In the process of reviewing this, I spotted some other (existing) bugs
in this area.

On Mon, Jul 24, 2017 at 12:26:22PM +0100, Ard Biesheuvel wrote:
> @@ -203,20 +193,13 @@ void dump_backtrace(struct pt_regs *regs, struct task_struct *tsk)
>  		ret = unwind_frame(tsk, &frame);
>  		if (ret < 0)
>  			break;
> -		stack = frame.sp;
>  		if (in_exception_text(where)) {
> -			/*
> -			 * If we switched to the irq_stack before calling this
> -			 * exception handler, then the pt_regs will be on the
> -			 * task stack. The easiest way to tell is if the large
> -			 * pt_regs would overlap with the end of the irq_stack.
> -			 */
> -			if (stack < irq_stack_ptr &&
> -			    (stack + sizeof(struct pt_regs)) > irq_stack_ptr)
> -				stack = IRQ_STACK_TO_TASK_STACK(irq_stack_ptr);
> +			stack = frame.fp - offsetof(struct pt_regs, stackframe);
>  
> -			dump_mem("", "Exception stack", stack,
> -				 stack + sizeof(struct pt_regs));
> +			if (on_task_stack(tsk, stack) ||
> +			    (tsk == current && !preemptible() && on_irq_stack(stack)))
> +				dump_mem("", "Exception stack", stack,
> +					 stack + sizeof(struct pt_regs));

So here, we're using information from three records (where the last
might have been faked from the current FP + LR). We look at the previous
frame's LR value to determine whether the current frame's fp points to a
next frame that's associated with some regs:

         +----+----------------+
         | fp | interrupted PC | /* embedded in pt_regs */
         +----+----------------+
           /\
           ||
         +----+----------------+
where => | fp | < entry PC >   |
         +----+----------------+
           /\
           ||
         +----+----------------+
         | fp | where          | /* "where" is in exception text */
         +----+----------------+

Which (IIUC) has three problems, inherited from the existing approach.

1) Several C functions called from exception entry assembly are missing
   __exception annotations. e.g. bad_mode.
   
   So we can miss exception regs in some cases.

2) Several functions may be called either from the exception entry
   assembly, or from other C code. e.g. do_undefinstr, and any cascaded
   irqchip handlers.
   
   So we can spuriously decide part of the stack is a pt_regs.

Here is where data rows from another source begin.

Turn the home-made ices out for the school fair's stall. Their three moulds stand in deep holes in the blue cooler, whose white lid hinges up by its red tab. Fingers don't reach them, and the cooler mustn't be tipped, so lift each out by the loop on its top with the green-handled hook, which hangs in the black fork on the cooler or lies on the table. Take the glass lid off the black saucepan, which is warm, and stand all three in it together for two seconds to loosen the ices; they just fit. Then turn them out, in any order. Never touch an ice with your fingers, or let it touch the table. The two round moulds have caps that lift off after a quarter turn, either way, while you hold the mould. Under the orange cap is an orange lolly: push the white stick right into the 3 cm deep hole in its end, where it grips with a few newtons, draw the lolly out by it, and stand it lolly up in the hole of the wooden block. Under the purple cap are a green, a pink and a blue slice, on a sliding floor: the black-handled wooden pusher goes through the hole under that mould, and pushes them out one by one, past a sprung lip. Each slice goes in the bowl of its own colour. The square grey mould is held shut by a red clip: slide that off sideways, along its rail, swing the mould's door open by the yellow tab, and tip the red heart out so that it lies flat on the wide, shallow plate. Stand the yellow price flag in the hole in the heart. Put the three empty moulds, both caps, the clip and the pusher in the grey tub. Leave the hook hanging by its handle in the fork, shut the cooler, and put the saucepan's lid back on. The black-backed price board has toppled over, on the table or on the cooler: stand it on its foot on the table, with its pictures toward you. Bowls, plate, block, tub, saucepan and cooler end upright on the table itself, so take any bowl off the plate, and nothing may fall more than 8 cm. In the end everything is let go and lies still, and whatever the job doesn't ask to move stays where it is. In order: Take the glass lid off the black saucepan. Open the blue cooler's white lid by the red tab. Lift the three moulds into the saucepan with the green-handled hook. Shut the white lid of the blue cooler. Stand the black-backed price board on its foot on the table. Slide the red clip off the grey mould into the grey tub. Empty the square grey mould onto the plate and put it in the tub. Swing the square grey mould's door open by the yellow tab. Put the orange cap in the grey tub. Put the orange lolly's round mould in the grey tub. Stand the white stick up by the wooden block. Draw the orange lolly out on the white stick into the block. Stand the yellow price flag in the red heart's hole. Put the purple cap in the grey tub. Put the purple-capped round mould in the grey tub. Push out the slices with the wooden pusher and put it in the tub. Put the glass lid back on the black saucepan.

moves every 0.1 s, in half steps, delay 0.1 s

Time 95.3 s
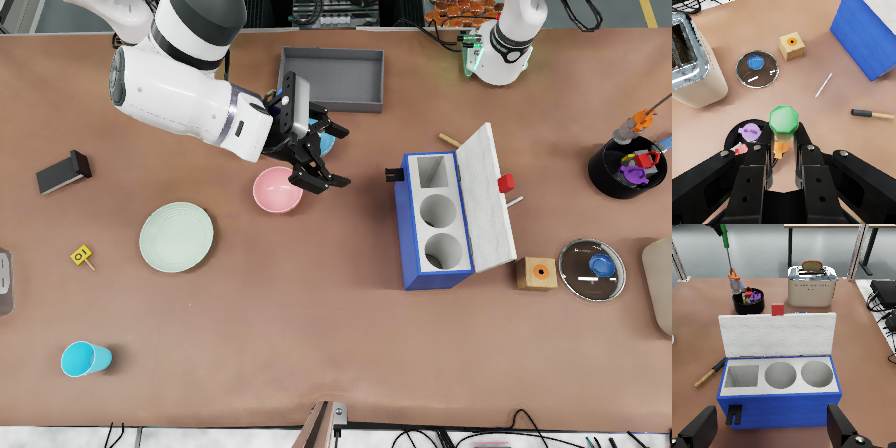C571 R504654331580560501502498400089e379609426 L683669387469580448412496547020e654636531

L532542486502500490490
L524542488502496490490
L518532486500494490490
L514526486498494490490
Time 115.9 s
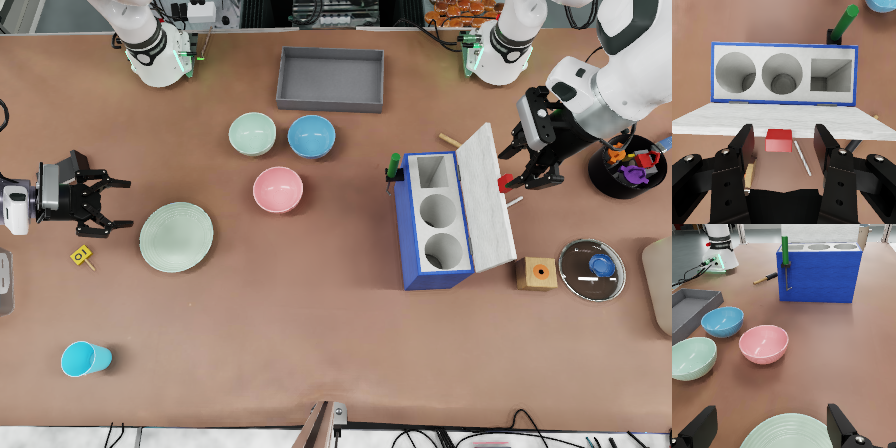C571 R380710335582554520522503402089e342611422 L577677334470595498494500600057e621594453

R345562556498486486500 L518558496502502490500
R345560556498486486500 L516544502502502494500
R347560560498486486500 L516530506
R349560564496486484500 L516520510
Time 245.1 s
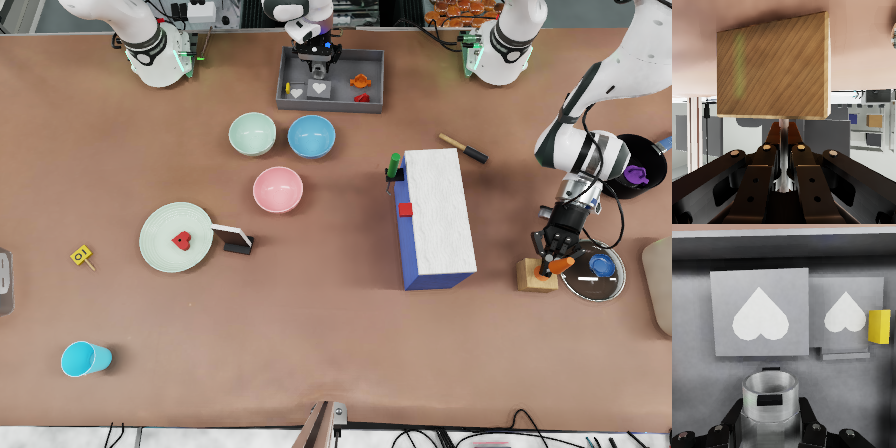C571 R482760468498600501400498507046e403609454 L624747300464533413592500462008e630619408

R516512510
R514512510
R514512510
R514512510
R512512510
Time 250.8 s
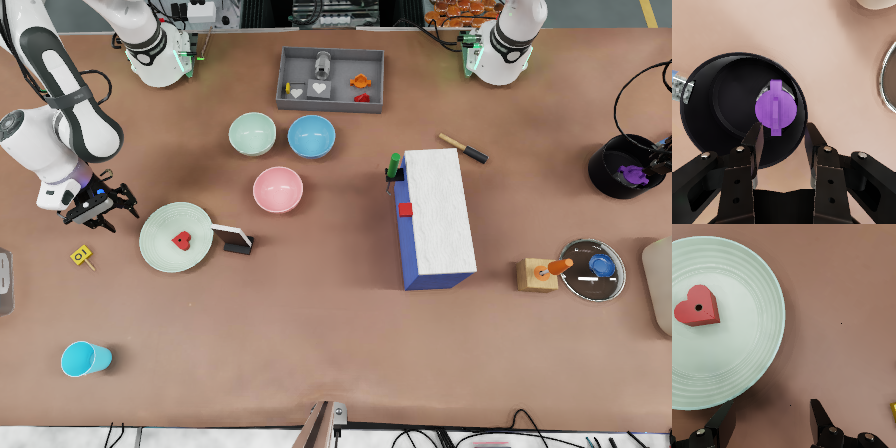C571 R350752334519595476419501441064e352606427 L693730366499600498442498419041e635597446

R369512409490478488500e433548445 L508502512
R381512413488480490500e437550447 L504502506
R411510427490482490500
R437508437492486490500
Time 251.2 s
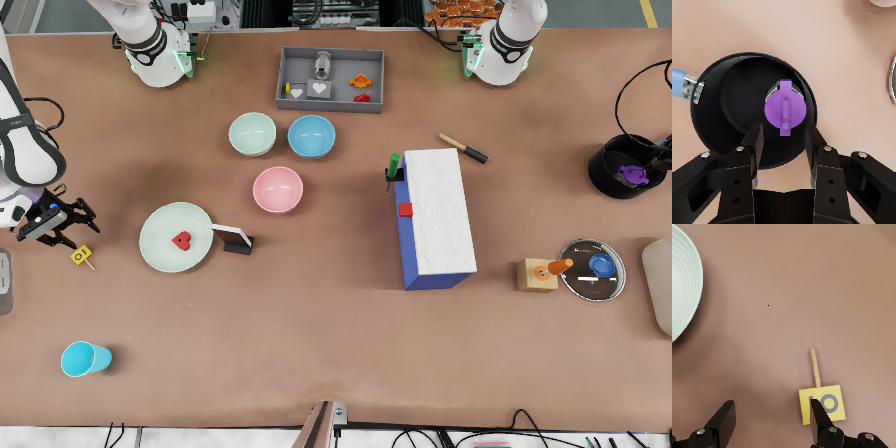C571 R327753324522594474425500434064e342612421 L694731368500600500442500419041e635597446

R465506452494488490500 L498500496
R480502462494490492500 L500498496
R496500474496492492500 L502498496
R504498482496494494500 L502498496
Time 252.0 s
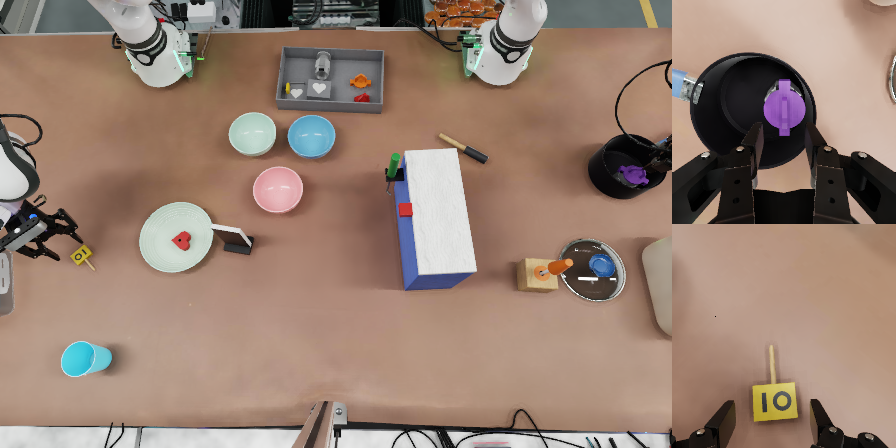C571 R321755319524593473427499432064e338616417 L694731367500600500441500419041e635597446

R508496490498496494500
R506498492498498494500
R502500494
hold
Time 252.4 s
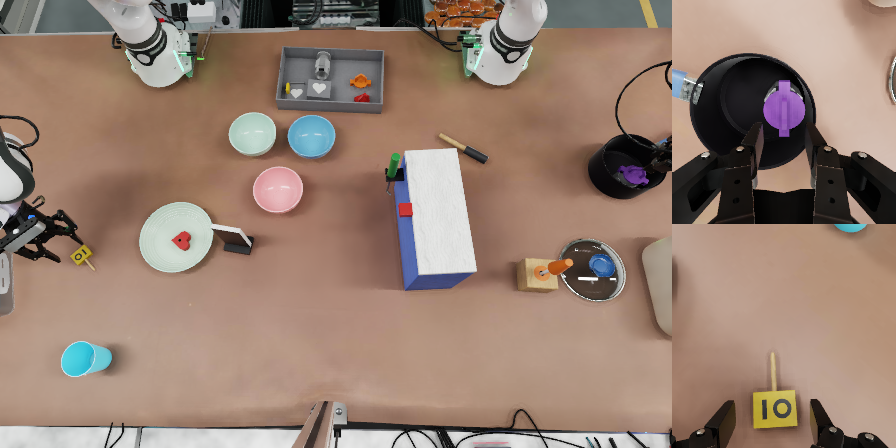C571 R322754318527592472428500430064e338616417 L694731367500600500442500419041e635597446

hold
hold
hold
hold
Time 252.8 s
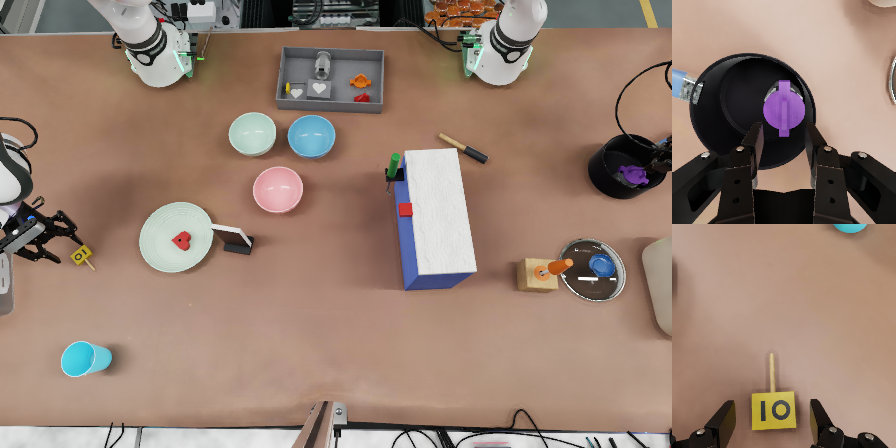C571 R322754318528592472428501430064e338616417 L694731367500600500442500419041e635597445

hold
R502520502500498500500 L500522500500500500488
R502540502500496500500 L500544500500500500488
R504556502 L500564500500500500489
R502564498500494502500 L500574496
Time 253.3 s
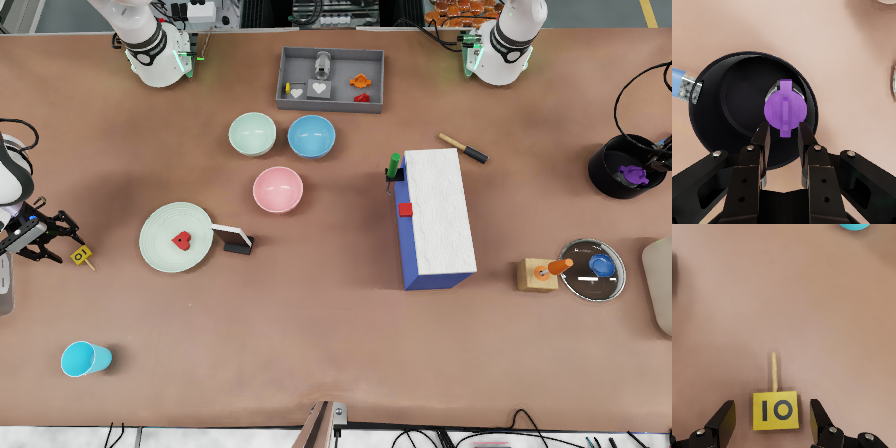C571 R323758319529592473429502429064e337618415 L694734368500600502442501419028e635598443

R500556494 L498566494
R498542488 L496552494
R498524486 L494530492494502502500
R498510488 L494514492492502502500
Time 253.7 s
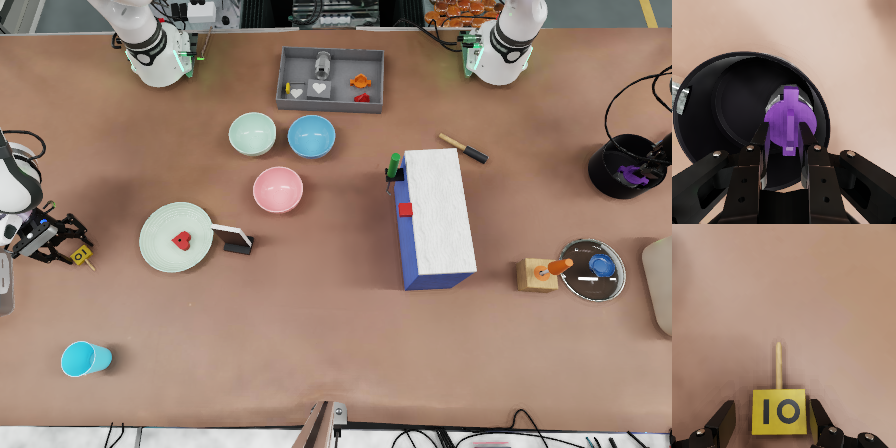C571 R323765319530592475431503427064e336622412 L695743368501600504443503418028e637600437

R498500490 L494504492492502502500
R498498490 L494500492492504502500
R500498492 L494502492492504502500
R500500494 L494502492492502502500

3) The entry assembly can enable exceptions before calling C code, so if
   an exception is taken at the right time, these will eb in the
   backtrace without a surrounding frame in the exception text.

   So we can miss exception regs in some cases (distinct from (1)).

... given that, I don't think we can rely on in_exception_text(). I
think we have to look at whether the current frame's PC/LR is in
.entry.text.

Fixup to that effect below, tested with sysrq-L and perf top -g. Note
that cpu_switch_to and ret_from_fork have to be moved into .text to
avoid false positives. I also killed 'where' since it's no longer
necessary to remember the previous frame.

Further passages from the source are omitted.